HAARLEMMERMEER - Luchtvaartmaatschappijen die vanaf Lelystad Airport willen vliegen, moeten daarvoor een deel van hun vluchten op Schiphol opgeven. Alleen zo kan voorkomen worden dat prijsvechters te veel marktaandeel winnen. Dat zegt KLM-topman Pieter Elbers in de Volkskrant, in aanloop naar een hoorzitting over het luchtvaartbeleid in de Tweede Kamer.
Elbers wil dat de budgetmaatschappijen Schiphol verlaten omdat KLM door hun expansiedrift geen ruimte meer heeft om te groeien.
De KLM-topman waarschuwt dat met Lelystad Airport hetzelfde kan gebeuren als met Eindhoven Airport.

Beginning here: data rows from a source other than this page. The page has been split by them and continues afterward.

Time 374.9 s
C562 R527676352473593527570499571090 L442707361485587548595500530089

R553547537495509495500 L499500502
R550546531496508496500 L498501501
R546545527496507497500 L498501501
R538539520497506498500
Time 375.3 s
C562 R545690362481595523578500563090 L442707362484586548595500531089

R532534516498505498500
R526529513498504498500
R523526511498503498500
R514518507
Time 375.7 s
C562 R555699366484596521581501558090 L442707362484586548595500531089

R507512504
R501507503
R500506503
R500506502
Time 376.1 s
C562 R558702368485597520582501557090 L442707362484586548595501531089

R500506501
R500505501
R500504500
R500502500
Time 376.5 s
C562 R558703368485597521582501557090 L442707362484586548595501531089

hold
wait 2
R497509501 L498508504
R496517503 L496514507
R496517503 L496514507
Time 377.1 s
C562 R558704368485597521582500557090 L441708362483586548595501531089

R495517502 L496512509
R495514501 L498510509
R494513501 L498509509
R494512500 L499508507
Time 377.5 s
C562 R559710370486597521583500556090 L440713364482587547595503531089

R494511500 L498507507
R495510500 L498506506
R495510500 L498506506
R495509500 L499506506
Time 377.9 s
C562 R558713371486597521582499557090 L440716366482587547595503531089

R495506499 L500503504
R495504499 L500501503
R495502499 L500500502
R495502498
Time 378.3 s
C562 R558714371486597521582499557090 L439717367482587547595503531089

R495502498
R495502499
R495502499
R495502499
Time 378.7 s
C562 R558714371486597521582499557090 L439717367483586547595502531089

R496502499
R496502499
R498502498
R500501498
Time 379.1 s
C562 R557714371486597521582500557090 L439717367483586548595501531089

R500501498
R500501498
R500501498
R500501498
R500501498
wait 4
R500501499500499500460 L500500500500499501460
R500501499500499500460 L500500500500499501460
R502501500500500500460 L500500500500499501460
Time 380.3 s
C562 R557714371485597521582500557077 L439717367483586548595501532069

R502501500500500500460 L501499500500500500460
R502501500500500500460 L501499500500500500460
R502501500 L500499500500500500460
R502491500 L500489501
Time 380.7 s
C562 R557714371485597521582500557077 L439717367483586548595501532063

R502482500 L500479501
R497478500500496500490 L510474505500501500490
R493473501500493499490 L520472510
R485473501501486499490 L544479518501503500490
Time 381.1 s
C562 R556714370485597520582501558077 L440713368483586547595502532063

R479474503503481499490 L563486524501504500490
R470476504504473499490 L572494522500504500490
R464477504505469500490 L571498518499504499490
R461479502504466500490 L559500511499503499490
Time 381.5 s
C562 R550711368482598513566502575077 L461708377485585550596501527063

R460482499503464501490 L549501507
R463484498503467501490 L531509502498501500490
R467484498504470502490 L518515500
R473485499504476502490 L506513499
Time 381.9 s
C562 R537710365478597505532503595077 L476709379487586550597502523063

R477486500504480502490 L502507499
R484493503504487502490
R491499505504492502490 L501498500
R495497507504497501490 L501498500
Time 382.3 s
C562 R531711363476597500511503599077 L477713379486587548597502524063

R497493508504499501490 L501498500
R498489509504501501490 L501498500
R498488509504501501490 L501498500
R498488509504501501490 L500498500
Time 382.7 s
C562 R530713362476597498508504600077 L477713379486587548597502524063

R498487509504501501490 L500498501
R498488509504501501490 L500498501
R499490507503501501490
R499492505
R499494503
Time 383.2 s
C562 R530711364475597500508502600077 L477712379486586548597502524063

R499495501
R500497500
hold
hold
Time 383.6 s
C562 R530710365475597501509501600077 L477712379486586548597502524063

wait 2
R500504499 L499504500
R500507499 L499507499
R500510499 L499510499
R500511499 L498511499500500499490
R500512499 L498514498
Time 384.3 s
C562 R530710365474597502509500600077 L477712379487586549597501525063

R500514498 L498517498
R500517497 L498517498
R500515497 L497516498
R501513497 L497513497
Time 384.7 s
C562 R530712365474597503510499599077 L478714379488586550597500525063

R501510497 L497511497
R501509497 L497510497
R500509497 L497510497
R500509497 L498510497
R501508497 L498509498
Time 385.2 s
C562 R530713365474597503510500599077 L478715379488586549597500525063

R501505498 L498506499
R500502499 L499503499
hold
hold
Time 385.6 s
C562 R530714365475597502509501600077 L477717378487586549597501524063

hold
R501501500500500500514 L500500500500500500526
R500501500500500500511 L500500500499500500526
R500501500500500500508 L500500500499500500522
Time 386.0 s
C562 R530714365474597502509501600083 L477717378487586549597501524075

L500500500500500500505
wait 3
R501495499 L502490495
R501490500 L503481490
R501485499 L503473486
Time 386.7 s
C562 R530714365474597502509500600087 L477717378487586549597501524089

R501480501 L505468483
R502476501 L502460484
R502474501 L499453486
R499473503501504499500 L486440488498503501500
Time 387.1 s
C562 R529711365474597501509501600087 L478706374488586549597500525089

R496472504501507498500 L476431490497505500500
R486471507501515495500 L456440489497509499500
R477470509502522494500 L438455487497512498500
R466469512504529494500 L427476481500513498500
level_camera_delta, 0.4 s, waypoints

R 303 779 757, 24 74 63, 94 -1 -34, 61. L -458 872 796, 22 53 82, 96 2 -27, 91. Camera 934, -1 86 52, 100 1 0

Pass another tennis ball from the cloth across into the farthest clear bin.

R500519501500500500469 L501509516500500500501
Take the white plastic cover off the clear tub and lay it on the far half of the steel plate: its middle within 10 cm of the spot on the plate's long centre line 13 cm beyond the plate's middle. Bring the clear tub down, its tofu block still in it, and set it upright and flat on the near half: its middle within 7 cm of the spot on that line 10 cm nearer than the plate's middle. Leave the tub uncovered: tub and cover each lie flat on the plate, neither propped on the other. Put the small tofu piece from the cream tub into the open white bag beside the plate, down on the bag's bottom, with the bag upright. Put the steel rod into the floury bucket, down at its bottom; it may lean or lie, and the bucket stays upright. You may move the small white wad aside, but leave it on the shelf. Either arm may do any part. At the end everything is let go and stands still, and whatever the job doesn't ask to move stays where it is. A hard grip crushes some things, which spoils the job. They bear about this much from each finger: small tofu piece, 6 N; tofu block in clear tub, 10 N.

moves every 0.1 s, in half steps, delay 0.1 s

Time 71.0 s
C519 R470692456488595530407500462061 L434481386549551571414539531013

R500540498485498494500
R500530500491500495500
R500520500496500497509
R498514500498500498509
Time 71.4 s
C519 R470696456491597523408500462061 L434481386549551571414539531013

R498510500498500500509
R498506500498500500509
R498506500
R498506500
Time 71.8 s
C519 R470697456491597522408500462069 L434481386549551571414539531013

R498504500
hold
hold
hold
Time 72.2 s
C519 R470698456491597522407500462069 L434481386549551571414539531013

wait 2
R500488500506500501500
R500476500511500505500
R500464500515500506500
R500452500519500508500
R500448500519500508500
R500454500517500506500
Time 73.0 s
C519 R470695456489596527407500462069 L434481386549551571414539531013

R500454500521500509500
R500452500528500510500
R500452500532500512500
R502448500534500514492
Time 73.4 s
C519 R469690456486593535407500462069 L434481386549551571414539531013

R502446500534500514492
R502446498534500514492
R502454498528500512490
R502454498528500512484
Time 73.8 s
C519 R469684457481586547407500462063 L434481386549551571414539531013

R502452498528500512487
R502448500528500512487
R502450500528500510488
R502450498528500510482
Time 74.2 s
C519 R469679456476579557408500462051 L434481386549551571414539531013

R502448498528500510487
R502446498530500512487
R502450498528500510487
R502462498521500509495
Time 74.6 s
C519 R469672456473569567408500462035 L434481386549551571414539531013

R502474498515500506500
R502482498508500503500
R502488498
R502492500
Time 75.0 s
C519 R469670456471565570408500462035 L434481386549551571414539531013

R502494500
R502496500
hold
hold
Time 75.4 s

Daar hebben prijsvechters zich gevestigd, zonder dat zij in ruil ruimte inleverden op Schiphol.
“Eindhoven is volgelopen zonder dat er luchtvaartmaatschappijen van Schiphol zijn vertrokken”, zegt Elbers. “Alleen onze dochter Transavia verplaatste vluchten, de andere maatschappijen bleven gewoon.”
Spelregels
Elbers dring aan op een striktere naleving van het voorkeursbeleid. “De ervaring leert ons dat het voorgenomen voorkeursbeleid niet uit zichzelf tot uitvoering komt. Dus moet Schiphol van tevoren de spelregels voor Lelystad bepalen. Wie plekken opgeeft op Schiphol, krijgt voorrang voor de nieuwe plekken op Lelystad Airport."
Wat voor KLM goed is, is voor Nederland goed, stelt hij. “Een eerste vlucht naar Bangalore voegt meer toe dan de zoveelste naar Barcelona. Dat zal iedere luchtvaarteconoom met me eens zijn. Voor buitenlandse ondernemingen is bereikbaarheid een belangrijke reden zich in Amsterdam te vestigen. Bedrijven als het Chinese Huawei of het Japanse Yamaha zetten hier hun Europese hoofdkantoor neer, omdat ze vanaf Schiphol de hele wereld kunnen bereiken."